This - as usual - confuses behaviour with consciousness.
Humans bonded with ELIZA, but that didn't mean ELIZA was conscious. ELIZA was an automaton that mimicked certain behaviours that triggered certain emotional responses.
If you scale that up you get an LLM and/or a social media bot farm, both of which are much better at triggering responses than ELIZA was.
It's now trivial to create an automaton that play acts various moods, and if you give it a memory it will mimic relationship-related conversations.
But it doesn't need to be conscious to do that, and the parsimonious Occam's razor explanation of its behaviours is that it's more economic and credible to assume it's still an automaton with no self-awareness.
Otherwise you have to argue that much simpler systems, like PID thermostats, and pretty much every computer system, are conscious because they "experience" qualia that represent a varying state of the world, with memory.
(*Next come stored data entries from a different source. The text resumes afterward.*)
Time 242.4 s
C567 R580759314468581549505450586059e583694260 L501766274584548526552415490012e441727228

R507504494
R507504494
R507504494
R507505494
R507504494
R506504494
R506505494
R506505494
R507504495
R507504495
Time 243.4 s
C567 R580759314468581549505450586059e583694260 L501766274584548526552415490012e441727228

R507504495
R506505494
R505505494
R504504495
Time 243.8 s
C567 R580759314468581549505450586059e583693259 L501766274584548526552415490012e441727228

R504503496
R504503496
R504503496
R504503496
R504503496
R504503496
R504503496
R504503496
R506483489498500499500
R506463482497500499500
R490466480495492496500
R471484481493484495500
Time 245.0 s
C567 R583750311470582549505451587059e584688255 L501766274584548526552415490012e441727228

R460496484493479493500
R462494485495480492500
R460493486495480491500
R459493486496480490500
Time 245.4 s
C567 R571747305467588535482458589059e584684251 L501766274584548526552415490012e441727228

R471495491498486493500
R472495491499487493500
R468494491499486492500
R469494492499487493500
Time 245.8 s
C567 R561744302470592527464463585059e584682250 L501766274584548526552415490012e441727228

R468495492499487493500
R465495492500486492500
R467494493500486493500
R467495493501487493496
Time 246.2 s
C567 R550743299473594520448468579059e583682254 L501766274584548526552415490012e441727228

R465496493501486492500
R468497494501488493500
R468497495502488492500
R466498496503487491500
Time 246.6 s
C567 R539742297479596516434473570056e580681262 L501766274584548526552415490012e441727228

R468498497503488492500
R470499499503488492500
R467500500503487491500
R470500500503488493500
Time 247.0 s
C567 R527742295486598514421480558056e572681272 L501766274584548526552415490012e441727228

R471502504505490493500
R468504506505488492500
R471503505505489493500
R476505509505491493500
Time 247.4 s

The sneakiness in your example is choosing an example which mimics emotional bonding. Rhetorically that makes it look like a hypothetical robot is acting emotionally, which is one of the covert signals us mammals tend to associate with consciousness.
But the criticism stands. Feigning emotions well enough to fool other mammals isn't at all the same as experiencing them.
To really experience emotions you need a self-image quale which includes an emotional component. And since subjective experiences have no objective element that can be measured, we can never say for sure whether anything or anyone else actually is conscious.
We assume we are, because we experience it, and we assume others are by implication.
But there's a point where that assumption stops being reasonable, and that's where your cat robot exists.
I guess where I am coming from with my cat robot is that I believe behavior begets consciousness. Whatever behavior is happening, that must mean some internal representation of the world is driving it. Robots will never have human emotions but I believe that some robots /already/ have their own goals and internal representations of reality and models of themselves worth considering on their own terms. A roomba must know where it is in space. Just because it doesn’t feel ennui as well is hardly a shortcoming.
Our brains are very complicated models of the world that attempt to mirror reality. That is what it means to be able to navigate physical space and provide for ourselves in nature. Our nature includes an incredibly complex social sphere and we have emotions to help us better navigate it. Animals we domesticate are clued into human emotions, others are not. I bet slugs have less of a sense of “I” but they still have some kind of an experience. I bet a tree has even less. It’s a sliding scale—each organism has just enough awareness for the task at hand.
The fact that we have a large emotional catalogue and a (some could say overly developed) sense of self is a curiosity more than a hard problem. It’s “I am a strange loop”, not “I am an ineffable indescribable inscrutable untouchable loop”.